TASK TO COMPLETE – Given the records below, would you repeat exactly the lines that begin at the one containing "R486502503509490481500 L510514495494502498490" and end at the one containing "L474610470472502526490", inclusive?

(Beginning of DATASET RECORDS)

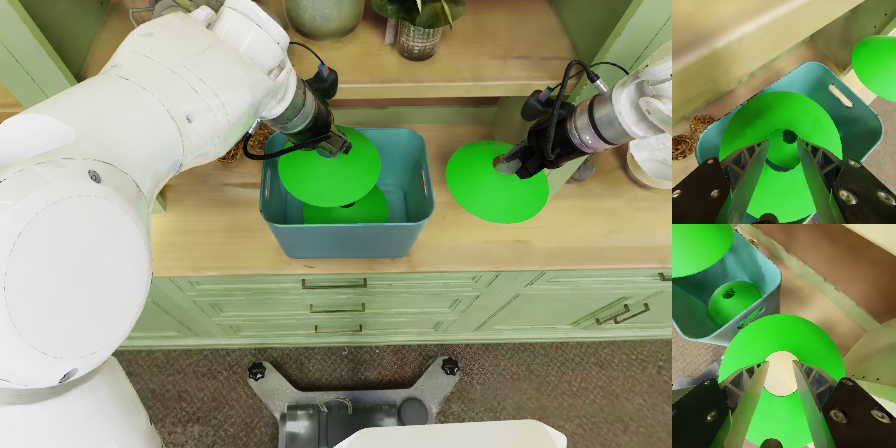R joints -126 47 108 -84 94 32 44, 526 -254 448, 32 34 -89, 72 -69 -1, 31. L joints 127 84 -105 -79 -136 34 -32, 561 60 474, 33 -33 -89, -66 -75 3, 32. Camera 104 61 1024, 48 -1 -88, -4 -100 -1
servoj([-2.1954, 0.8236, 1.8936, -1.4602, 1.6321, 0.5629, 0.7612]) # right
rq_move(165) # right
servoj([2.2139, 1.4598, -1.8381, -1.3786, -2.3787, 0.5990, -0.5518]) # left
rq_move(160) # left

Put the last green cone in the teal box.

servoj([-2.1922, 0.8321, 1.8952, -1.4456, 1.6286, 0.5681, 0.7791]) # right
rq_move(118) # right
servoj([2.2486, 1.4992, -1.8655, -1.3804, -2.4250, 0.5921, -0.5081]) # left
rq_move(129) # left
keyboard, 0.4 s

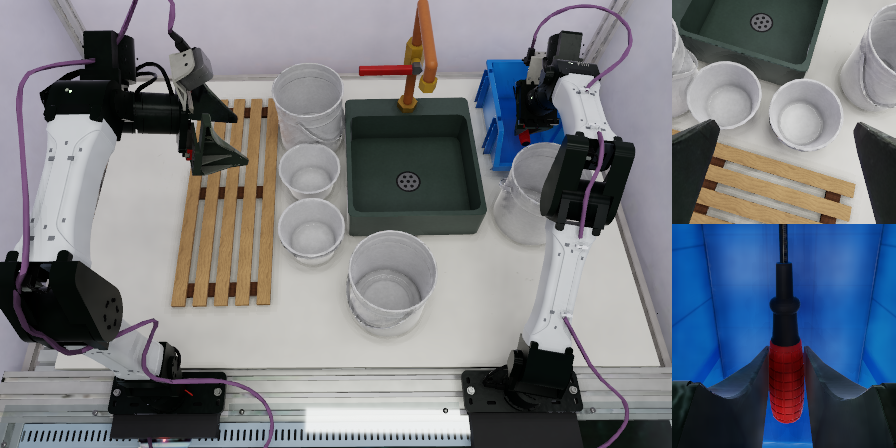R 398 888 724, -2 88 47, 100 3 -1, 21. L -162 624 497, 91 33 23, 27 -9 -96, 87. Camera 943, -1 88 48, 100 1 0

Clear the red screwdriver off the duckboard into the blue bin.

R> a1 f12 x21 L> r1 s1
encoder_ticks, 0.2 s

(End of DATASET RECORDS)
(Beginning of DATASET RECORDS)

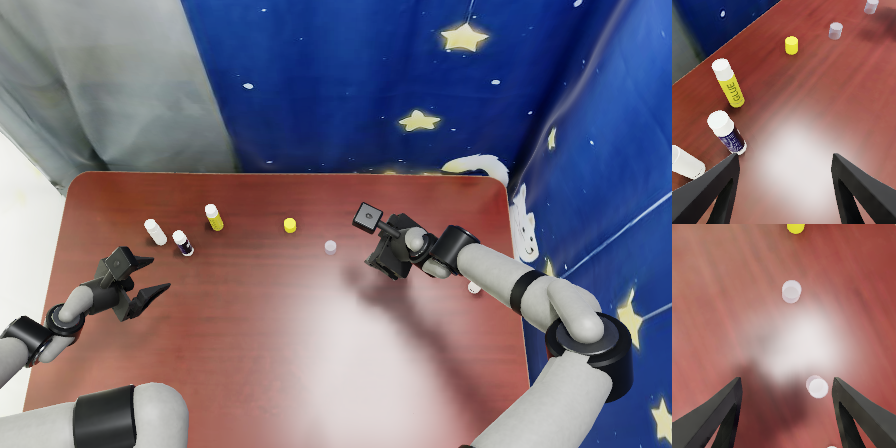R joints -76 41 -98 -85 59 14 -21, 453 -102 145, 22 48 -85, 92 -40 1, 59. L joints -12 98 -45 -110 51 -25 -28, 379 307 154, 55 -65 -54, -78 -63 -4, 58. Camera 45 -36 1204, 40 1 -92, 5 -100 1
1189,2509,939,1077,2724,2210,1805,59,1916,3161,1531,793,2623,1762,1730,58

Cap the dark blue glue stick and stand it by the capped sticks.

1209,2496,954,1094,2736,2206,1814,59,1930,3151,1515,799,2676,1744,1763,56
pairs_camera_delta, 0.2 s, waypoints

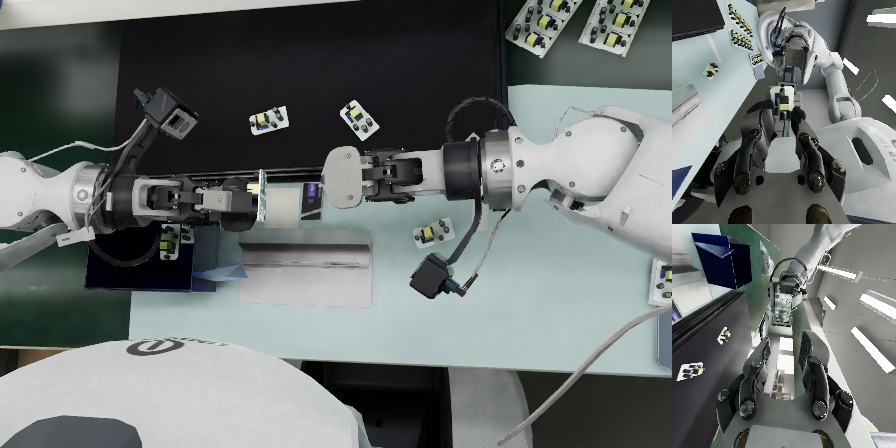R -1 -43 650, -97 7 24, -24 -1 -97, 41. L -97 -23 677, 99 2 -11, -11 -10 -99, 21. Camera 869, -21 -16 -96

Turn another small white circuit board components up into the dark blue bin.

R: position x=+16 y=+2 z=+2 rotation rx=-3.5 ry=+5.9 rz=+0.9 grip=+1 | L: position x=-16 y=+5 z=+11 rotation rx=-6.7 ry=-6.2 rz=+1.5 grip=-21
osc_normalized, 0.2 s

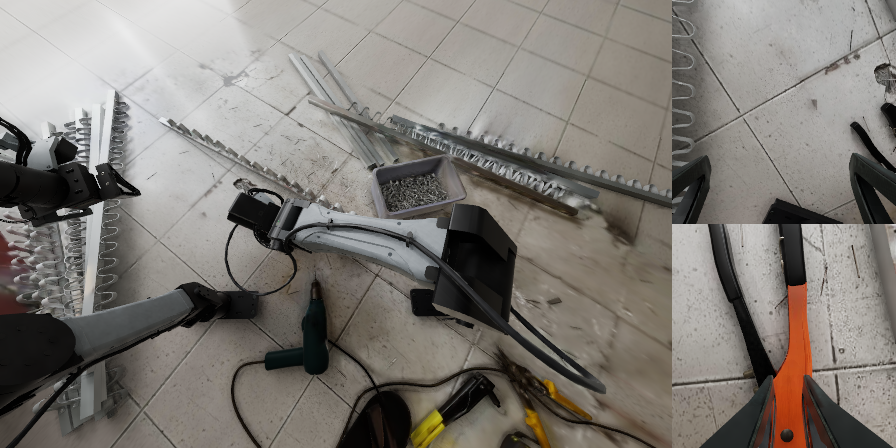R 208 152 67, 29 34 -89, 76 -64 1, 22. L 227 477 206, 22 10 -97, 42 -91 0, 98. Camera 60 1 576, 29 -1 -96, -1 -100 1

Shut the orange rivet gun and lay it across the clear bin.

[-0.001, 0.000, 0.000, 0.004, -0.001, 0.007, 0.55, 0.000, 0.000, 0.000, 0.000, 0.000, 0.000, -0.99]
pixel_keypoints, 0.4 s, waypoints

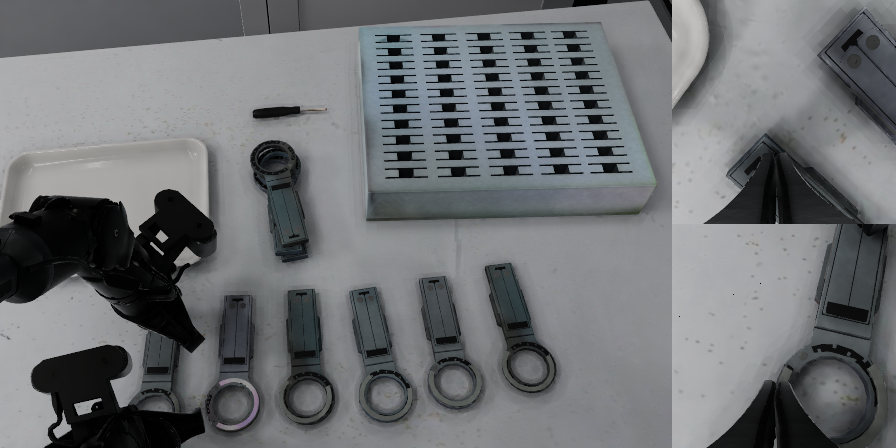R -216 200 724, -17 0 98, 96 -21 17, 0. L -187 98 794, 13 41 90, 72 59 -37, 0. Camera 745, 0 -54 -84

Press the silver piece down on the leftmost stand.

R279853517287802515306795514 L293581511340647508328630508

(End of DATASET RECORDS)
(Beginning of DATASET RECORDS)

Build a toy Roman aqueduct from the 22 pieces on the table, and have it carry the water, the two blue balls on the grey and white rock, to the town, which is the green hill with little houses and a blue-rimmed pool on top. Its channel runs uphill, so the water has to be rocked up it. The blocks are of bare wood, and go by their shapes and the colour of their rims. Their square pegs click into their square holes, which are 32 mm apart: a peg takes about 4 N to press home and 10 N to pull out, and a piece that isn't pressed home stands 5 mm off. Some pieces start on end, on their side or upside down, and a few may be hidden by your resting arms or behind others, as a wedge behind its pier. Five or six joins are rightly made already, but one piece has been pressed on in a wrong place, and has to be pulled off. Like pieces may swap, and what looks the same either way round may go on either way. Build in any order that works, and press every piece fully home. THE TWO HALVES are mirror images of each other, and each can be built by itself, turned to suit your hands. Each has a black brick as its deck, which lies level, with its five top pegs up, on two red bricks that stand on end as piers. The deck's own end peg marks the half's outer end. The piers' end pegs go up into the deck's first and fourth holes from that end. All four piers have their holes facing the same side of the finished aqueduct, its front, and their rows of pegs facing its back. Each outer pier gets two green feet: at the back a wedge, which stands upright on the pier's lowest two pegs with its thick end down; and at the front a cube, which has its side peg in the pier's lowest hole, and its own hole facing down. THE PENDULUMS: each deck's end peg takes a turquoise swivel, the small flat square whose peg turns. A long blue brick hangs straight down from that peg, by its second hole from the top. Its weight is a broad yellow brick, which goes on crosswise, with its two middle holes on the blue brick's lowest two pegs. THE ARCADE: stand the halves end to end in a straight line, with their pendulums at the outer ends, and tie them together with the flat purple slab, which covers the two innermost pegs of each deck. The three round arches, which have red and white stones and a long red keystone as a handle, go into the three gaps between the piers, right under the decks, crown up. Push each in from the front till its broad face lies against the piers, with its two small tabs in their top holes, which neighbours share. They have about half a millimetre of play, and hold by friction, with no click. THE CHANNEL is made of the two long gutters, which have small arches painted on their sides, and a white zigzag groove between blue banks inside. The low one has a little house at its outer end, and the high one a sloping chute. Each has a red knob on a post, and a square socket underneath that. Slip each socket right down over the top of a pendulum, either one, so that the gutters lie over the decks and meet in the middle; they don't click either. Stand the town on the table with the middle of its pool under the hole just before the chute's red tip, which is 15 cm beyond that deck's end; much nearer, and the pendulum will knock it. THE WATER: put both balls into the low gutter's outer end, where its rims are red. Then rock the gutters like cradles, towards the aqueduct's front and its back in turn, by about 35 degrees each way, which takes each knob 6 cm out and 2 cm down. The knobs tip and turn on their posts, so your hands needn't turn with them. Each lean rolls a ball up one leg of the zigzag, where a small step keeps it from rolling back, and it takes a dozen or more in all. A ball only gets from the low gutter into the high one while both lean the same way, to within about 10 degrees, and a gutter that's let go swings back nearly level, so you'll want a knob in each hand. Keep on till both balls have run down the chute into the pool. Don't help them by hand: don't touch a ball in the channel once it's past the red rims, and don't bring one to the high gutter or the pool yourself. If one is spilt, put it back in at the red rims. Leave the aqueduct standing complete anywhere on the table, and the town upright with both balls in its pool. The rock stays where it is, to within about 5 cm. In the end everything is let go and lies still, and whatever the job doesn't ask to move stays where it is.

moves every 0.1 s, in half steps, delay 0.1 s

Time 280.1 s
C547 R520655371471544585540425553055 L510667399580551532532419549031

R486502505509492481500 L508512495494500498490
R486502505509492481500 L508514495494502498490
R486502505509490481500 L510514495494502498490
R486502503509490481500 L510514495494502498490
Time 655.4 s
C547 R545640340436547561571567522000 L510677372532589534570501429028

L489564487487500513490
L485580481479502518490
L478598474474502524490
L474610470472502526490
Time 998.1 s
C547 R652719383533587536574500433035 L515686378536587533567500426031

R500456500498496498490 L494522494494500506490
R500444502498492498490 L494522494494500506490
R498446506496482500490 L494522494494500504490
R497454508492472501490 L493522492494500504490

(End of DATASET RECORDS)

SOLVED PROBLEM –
R486502503509490481500 L510514495494502498490
Time 655.4 s
C547 R545640340436547561571567522000 L510677372532589534570501429028

L489564487487500513490
L485580481479502518490
L478598474474502524490
L474610470472502526490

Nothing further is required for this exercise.